Go abroad a lot? More cards have no foreign transaction fee (27% vs. 4% in 2010). Only your plastic may not always work: Many countries are moving to a “chip-and-pin” technology available on few U.S. cards.

1) BEST FOR TRAVEL REWARDS

Barclaycard Arrival World MasterCard (barclaycardus.com)

APR: 15% to 19%

ANNUAL FEE: $89 (waived first year)

SIGN-UP BONUS: 40,000 bonus miles if you spend $1,000 in first 90 days (buys a $400 flight)

REWARDS:

  • Two miles per $1 spent
  • 10% miles back when you use them for travel

WHY IT’S A WINNER: Card not only comes with one of the largest sign-up bonuses but also has an impressive ongoing rewards rate of 2% with no caps. Miles can be applied as a statement credit when you spend on any kind of travel, be it flights, cruises, car rentals, or hotels. So you have a lot more leeway than an airline card. Plus, Arrival World MasterCard does not have a foreign transaction fee.

THE CAVEAT: Doesn’t have chip-and-pin technology, so it might not always work overseas. A salesperson can manually put through a magnetic strip card like this one, but you could have trouble at unmanned kiosks.

2) BEST FOR USING OVERSEAS

Andrews Federal Credit Union GlobeTrek Rewards (andrewsfcu.org)

APR: 8% to 18%

ANNUAL FEE: $0

SIGN-UP BONUS: 5,000 points with your first purchase

REWARDS: One point per $1 spent

WHY IT’S A WINNER: One of a handful of cards in the U.S. that come equipped with chip-and-pin technology while also having no foreign transaction fee and no annual fee. You can join the Andrews Federal Credit Union by first joining (for free) the American Consumer Council.

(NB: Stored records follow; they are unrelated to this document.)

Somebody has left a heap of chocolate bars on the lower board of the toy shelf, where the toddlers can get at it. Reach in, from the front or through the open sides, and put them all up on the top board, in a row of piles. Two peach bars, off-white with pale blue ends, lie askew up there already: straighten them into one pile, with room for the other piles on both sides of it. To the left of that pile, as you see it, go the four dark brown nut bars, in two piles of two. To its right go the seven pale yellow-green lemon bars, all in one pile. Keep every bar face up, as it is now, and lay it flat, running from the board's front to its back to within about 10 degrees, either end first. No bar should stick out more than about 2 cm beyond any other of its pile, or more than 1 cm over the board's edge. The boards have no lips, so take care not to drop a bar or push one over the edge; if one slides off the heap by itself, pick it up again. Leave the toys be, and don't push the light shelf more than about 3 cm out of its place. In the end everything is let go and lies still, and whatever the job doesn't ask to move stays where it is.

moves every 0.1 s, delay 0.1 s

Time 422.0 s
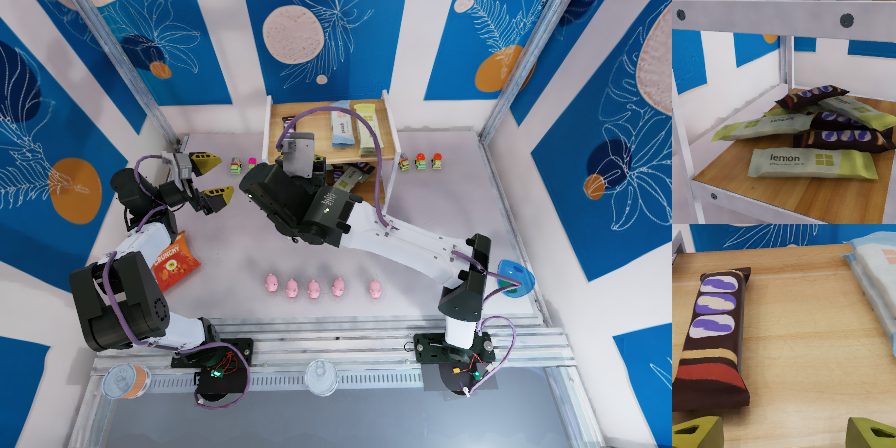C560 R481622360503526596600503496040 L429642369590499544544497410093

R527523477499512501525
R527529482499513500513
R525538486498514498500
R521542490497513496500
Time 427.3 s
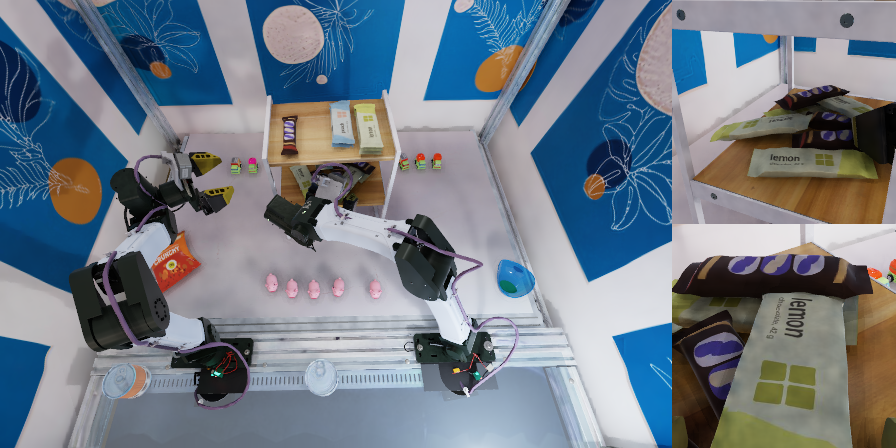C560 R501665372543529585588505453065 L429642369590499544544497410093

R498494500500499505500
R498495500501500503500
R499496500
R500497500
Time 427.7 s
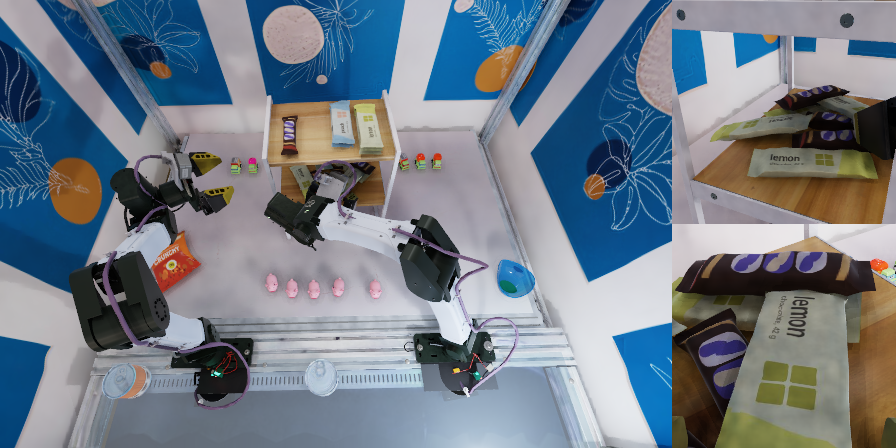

THE CAVEAT: Value of rewards on the Globe Trek is average—and they cannot be redeemed for cash, only for travel and merchandise; this card is really only for use while traveling overseas.

METHODOLOGY

MONEY decided upon the criteria to consider—which included intro and regular APRs, sign-up bonuses, annual fees, rewards, and other fees—then set parameters for what would make the best cards in each category (for example, lowest rates and no annual fee for someone who carries a balance). NerdWallet plugged the terms into its database and made several suggestions for each category, nothing the issuers from which it receives compensation when people apply through the site. MONEY made the final decisions and independently fact-checked the picks.

NOTE: APRs are rounded to the nearest percentage point and are variable except where noted. Rates are based on creditworthiness (largely FICO score) when a range is listed. Many of the winners require excellent (750+) credit.